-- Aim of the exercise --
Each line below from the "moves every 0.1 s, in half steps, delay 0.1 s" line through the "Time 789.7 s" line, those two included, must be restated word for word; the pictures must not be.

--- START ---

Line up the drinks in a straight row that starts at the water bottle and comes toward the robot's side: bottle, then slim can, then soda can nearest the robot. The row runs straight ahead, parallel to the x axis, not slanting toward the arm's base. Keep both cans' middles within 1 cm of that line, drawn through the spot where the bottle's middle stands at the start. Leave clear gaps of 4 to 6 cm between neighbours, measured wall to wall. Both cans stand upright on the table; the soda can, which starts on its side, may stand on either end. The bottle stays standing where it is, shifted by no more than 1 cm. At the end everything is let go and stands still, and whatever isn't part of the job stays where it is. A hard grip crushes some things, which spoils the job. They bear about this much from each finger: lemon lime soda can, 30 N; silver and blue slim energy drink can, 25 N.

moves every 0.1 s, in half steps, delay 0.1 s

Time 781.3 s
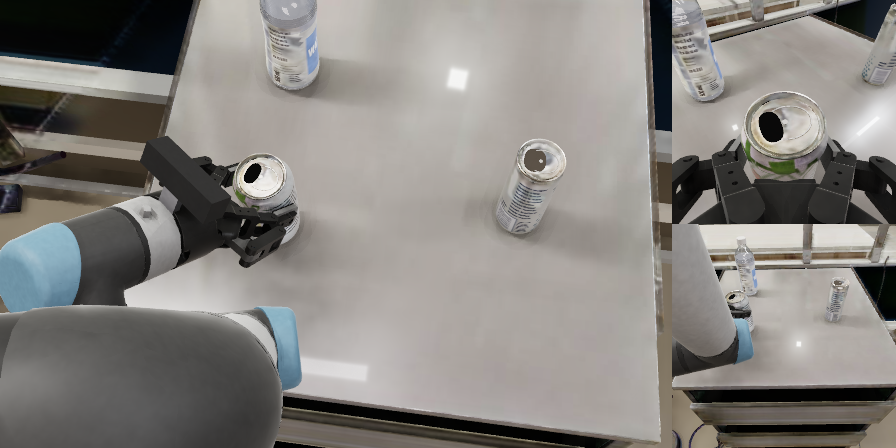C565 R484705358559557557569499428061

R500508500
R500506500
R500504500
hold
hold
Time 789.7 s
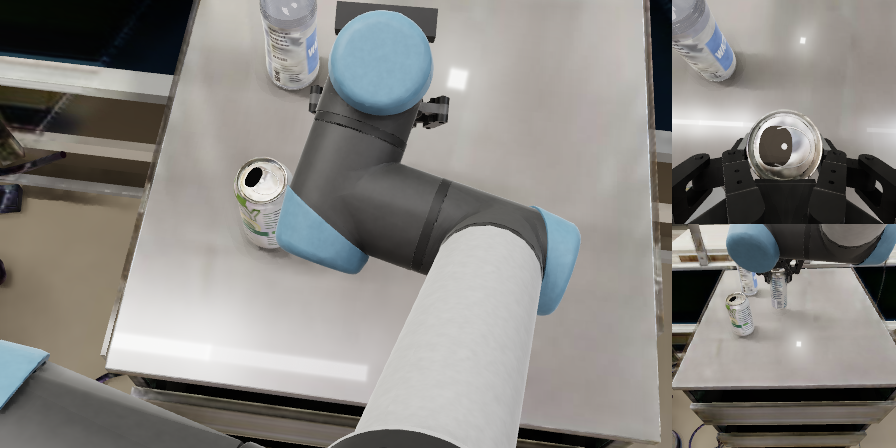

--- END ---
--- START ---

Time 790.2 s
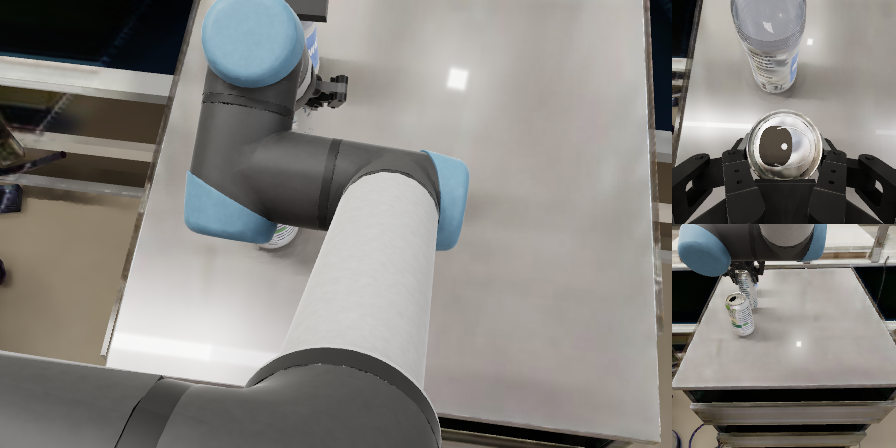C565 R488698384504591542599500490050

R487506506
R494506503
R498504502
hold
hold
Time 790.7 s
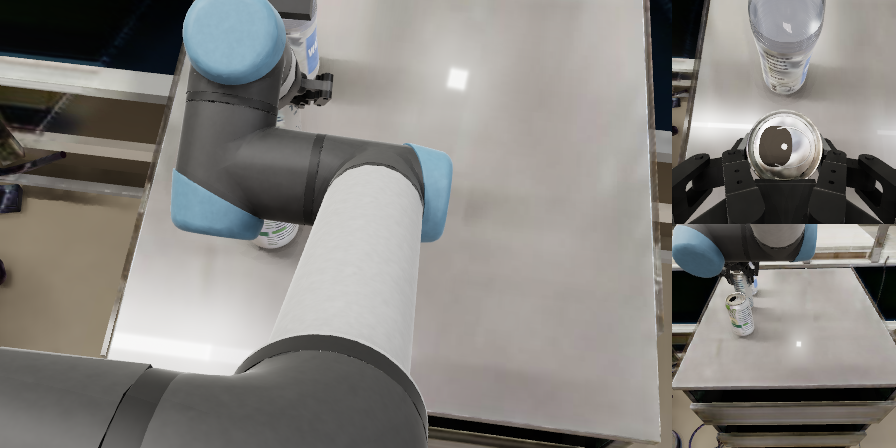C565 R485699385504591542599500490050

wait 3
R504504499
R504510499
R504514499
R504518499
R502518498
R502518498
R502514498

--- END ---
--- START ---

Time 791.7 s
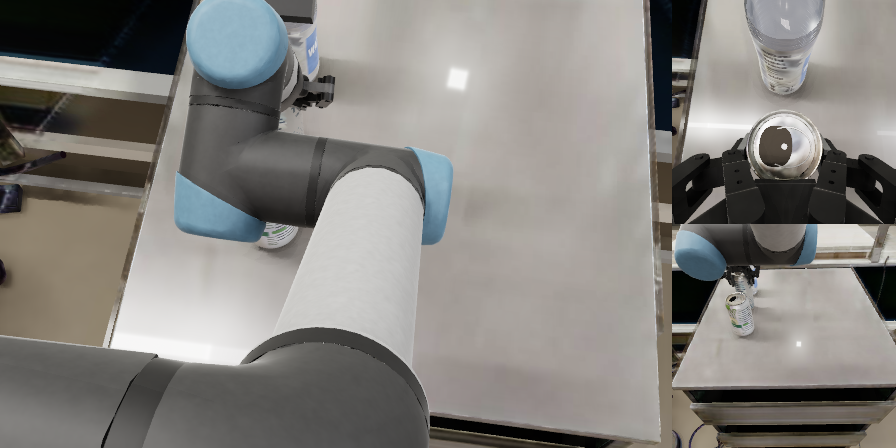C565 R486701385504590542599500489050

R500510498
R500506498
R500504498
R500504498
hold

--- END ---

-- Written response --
moves every 0.1 s, in half steps, delay 0.1 s

Time 781.3 s
C565 R484705358559557557569499428061

R500508500
R500506500
R500504500
hold
hold
Time 789.7 s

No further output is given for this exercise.